But Moore points to something far less obvious to Israelis that actually segments the national student body into two separate classes.

"Israel has this rep as the 'Startup Nation,' but ever notice we come in almost nearly last place in standardized testing? How do those things square with each other?"

"The reason we do so well but so poorly at the same time is because Israel has long tradition of tracking the elite."

Moore is referring to the test for determining giftedness in 2nd grade in Israel, arranged by Machon Karni. The test, once administered, filters students into advanced and regular tracks. The advanced track is a completely different educational program for the most part says Moore, whose experience with gifted-and-talented programs is largely the product of his own kids' success with it. His twin sons have recently started a track which will earn them Bachelor's Degrees in Computer Science by age 19. Four of his other children have also passed the test and have been exposed to a far more eclectic curriculum than is standard.

"Instead of 40 kids per class, there are 8 or 10 kids per class; instead of letters from principals to schools, kids get film classes taught by a director or an astrophysicist teaching a 9-year-old.”

Israeli law mandates a maximum of 40 students per class, a far cry from what is typically recommended. In fact, Israel's average class size is 28.4, the highest in the OECD according to a 2011 report.

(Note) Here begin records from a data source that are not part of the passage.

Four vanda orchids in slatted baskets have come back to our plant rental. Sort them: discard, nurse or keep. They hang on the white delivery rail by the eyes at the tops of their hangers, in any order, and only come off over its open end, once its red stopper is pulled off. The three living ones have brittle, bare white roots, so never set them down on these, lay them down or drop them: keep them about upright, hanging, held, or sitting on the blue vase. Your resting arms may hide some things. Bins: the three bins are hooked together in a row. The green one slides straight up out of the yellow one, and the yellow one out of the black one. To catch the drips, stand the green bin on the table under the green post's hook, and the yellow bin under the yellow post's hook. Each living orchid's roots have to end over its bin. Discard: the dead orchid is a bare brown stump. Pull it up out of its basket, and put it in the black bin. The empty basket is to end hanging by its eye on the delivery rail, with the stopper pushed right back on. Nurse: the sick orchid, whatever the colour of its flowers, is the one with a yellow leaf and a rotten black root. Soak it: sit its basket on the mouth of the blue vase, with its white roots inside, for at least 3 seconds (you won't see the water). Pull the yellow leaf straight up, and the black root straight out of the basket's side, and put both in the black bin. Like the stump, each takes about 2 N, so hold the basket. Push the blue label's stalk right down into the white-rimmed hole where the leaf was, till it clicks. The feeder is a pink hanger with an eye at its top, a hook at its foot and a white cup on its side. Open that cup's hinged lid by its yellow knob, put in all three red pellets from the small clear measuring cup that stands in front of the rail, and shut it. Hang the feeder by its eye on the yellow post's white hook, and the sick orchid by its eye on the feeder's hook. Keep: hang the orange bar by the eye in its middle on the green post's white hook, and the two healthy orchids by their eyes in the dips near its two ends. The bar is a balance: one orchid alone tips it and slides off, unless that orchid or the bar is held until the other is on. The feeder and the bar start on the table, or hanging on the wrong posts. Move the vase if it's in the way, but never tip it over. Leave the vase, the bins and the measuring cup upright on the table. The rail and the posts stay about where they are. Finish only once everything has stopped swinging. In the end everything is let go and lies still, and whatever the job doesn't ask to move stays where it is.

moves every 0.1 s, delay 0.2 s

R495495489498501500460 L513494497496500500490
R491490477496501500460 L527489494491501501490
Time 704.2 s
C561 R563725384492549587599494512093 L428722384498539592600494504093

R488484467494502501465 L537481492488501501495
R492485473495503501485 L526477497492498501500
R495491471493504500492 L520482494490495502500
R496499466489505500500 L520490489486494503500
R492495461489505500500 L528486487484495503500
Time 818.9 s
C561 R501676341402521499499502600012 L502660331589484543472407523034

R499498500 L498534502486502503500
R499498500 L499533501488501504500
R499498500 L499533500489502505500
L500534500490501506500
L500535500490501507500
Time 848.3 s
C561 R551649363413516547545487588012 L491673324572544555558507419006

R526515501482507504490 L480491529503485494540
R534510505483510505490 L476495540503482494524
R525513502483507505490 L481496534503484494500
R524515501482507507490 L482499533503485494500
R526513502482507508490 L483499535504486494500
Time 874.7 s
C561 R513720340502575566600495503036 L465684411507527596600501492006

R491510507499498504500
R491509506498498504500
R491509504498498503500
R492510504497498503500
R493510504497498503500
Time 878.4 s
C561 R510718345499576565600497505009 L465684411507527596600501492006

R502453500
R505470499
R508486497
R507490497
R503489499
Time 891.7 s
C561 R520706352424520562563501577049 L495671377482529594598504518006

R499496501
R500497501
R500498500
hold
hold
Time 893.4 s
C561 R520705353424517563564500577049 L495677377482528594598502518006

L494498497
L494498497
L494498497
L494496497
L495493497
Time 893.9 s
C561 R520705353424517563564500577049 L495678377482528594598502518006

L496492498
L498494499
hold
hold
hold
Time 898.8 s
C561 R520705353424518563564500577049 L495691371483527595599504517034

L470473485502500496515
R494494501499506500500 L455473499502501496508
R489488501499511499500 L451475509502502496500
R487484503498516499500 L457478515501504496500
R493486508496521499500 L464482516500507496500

Moore explained that in addition to the sheer scarcity of government resources that holds back some schools, Israel has always utilized a special security strategy to develop an elite class that could be employed in the military and intelligence units.

“They identify the best talent and those select few we apply our resources to them and let them defend us through elite military units or elite intelligence units.”

While the tests are administered to Israelis in 2nd grade, new immigrants should be aware of a few things that they are, according to Moore, unfortunately out of the loop on. 

“They have to know to request it after 2nd grade, to know that they can take it in English and that they will have to wait a few months.”

The English “actually provides a huge advantage” for new immigrants, but the problem is by the time some immigrants understand the impact this test might have on their kids’ education, the kids might have already integrated into the standard track or might have failed to score high enough on the test.

Moore says if you are fresh off the plane, you should inquire about the test immediately to take advantage of the English background of your kids. For his own daughter, she took the test in Hebrew and was lucky enough to be granted a retake in English after requesting it.

In Gush Etzion, the gifted-and-talented program is called Afikim, which is also geared to the predominantly Religious Zionist population of the Gush. The program also includes opportunities for advanced or niche topics in Judaic studies.

Moore’s work with the Princeton Review has turned this seemingly make-it-or-break-it test into an advantage for his kids. Their education track is now far from the standard and

“The cool thing is that some people are reticent to put their kids in this type of program because they think their kids wouldn’t be able to handle it. The truth is they have a philosophy to teach beyond or outside conventional subjects.”